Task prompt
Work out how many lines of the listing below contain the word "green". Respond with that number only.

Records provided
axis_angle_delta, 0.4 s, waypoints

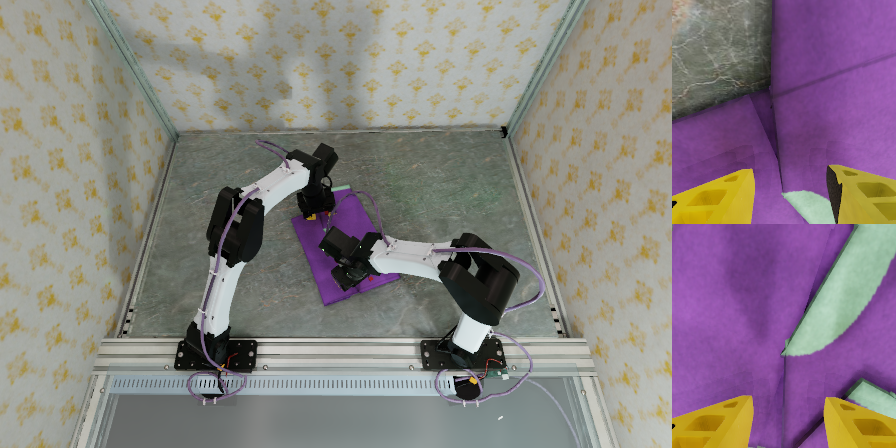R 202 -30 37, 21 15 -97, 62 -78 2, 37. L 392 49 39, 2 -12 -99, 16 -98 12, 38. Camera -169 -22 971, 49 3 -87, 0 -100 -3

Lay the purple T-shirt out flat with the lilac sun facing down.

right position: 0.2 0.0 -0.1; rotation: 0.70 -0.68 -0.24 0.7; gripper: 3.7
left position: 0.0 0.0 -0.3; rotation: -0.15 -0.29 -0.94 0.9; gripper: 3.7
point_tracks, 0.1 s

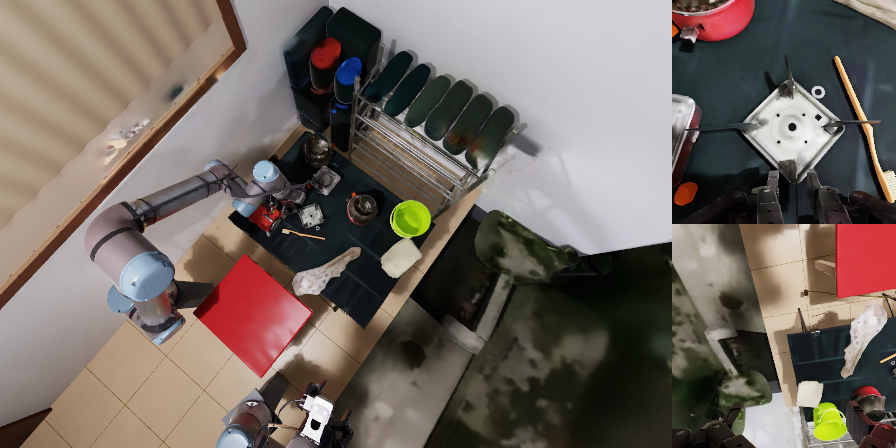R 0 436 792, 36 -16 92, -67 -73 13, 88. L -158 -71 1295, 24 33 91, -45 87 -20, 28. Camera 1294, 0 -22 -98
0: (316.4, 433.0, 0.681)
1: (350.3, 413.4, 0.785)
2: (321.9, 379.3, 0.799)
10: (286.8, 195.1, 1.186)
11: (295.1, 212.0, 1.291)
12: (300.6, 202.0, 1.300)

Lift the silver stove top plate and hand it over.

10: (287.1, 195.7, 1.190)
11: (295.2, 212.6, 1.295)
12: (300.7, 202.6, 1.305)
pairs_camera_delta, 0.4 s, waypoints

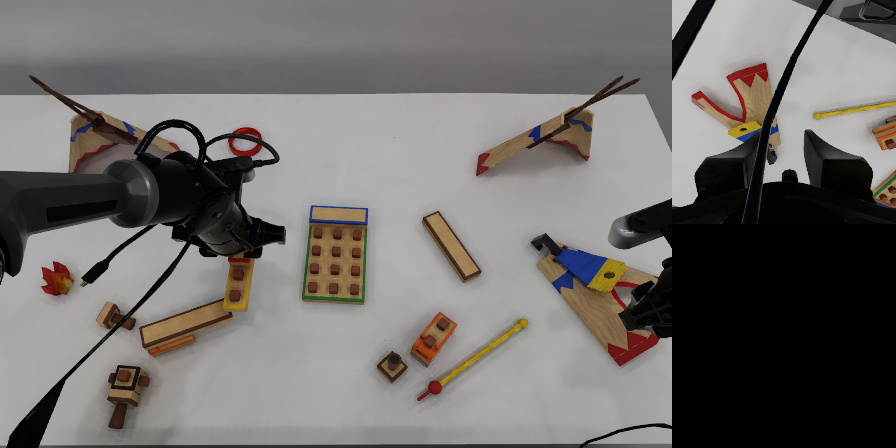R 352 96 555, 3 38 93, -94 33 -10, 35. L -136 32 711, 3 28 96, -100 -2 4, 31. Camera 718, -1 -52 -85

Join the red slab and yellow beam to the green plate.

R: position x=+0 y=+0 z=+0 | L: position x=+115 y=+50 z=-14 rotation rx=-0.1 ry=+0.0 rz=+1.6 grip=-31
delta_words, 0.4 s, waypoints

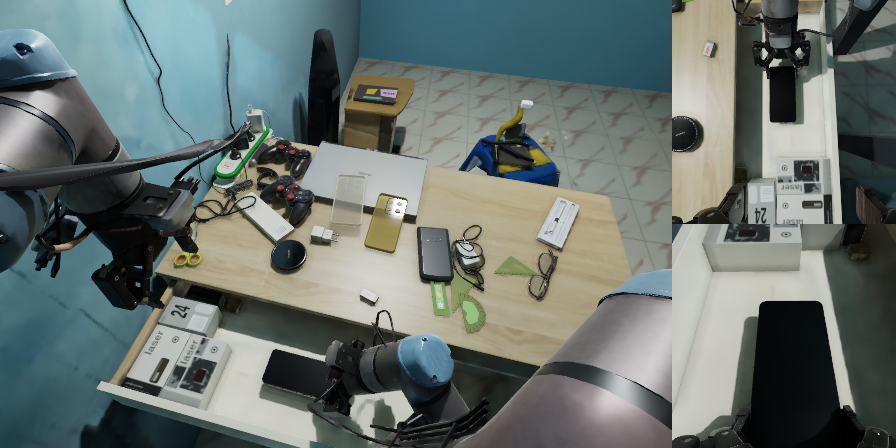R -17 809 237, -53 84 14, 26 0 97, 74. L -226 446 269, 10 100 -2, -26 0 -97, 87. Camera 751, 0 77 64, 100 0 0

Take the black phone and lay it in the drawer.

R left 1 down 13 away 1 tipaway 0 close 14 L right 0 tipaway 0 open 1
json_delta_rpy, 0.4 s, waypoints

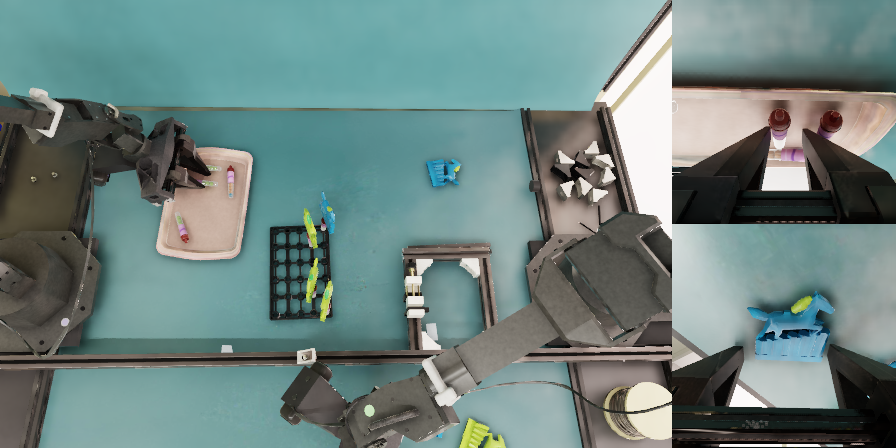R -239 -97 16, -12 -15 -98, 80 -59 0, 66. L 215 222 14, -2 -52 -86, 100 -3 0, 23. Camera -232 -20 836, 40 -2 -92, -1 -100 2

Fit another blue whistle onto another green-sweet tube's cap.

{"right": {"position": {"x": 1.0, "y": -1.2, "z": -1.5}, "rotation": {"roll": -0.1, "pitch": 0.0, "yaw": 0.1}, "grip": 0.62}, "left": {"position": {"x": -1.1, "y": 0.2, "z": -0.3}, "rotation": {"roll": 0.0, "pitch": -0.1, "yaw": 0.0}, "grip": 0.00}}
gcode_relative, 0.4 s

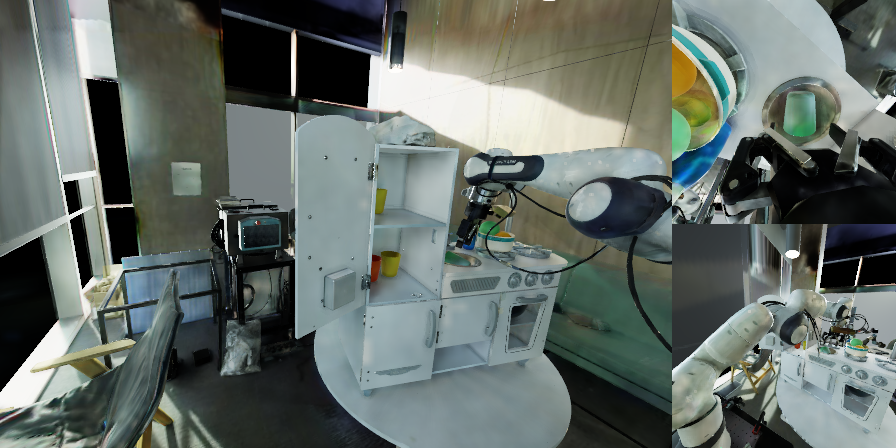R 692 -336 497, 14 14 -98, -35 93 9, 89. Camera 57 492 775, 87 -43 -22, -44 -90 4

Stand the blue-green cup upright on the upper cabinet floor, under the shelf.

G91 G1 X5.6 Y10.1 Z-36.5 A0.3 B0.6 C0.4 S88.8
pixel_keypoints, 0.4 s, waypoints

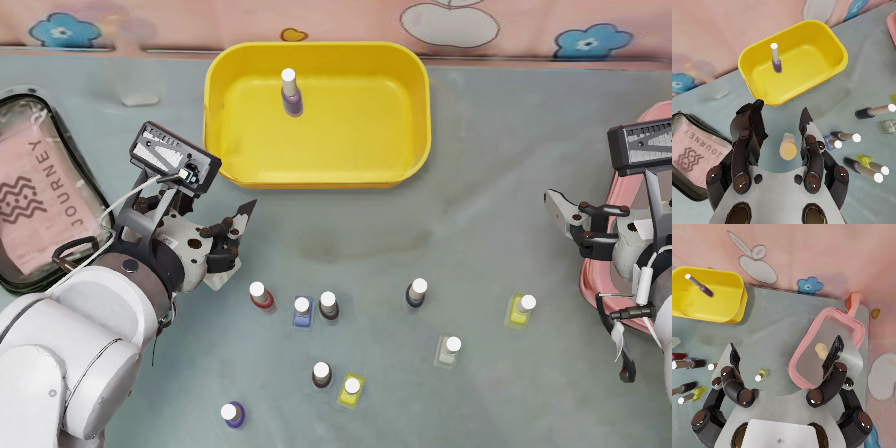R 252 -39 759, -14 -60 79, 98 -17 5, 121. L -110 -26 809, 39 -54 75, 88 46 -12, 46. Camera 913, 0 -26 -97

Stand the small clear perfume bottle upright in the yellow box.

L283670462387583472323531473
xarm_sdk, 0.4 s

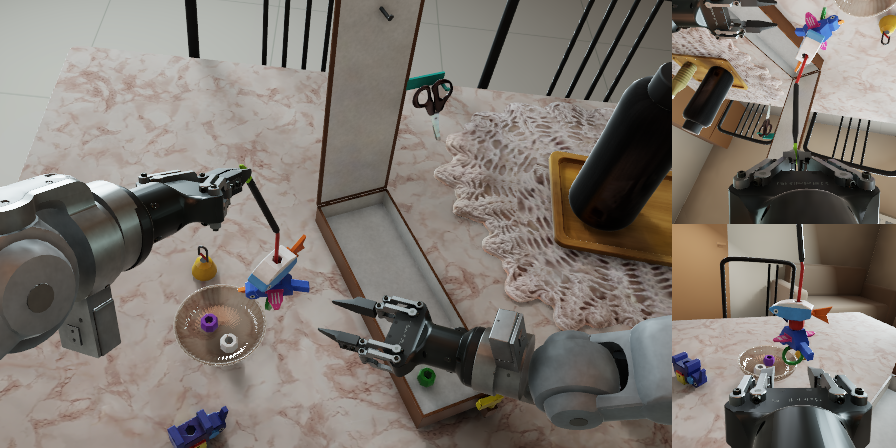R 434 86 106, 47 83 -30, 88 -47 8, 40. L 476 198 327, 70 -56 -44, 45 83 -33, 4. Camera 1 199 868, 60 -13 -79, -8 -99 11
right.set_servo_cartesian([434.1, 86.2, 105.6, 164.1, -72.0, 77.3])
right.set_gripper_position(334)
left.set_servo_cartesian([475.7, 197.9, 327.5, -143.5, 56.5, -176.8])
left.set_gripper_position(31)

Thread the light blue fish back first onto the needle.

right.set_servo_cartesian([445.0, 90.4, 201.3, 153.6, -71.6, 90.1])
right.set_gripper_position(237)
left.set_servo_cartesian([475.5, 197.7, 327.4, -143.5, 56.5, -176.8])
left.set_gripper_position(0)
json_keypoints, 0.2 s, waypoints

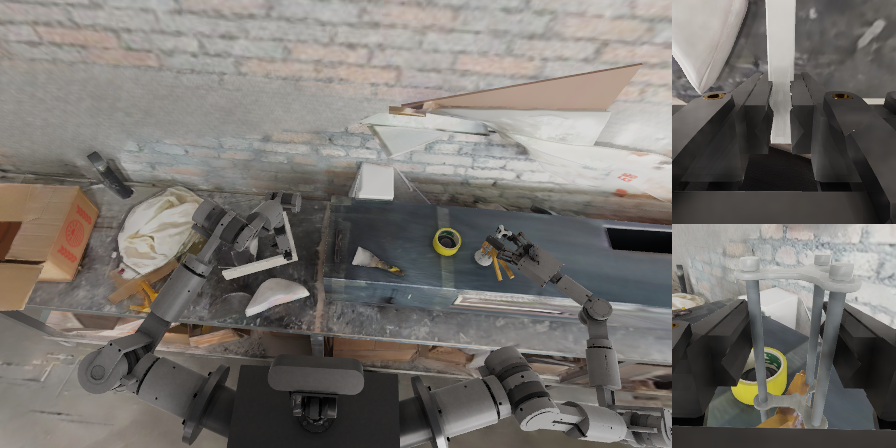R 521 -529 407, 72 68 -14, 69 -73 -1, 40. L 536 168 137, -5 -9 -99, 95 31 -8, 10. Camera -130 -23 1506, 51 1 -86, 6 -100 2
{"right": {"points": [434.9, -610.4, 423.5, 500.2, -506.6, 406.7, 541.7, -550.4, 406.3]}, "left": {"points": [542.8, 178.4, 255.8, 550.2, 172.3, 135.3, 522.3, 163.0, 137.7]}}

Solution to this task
3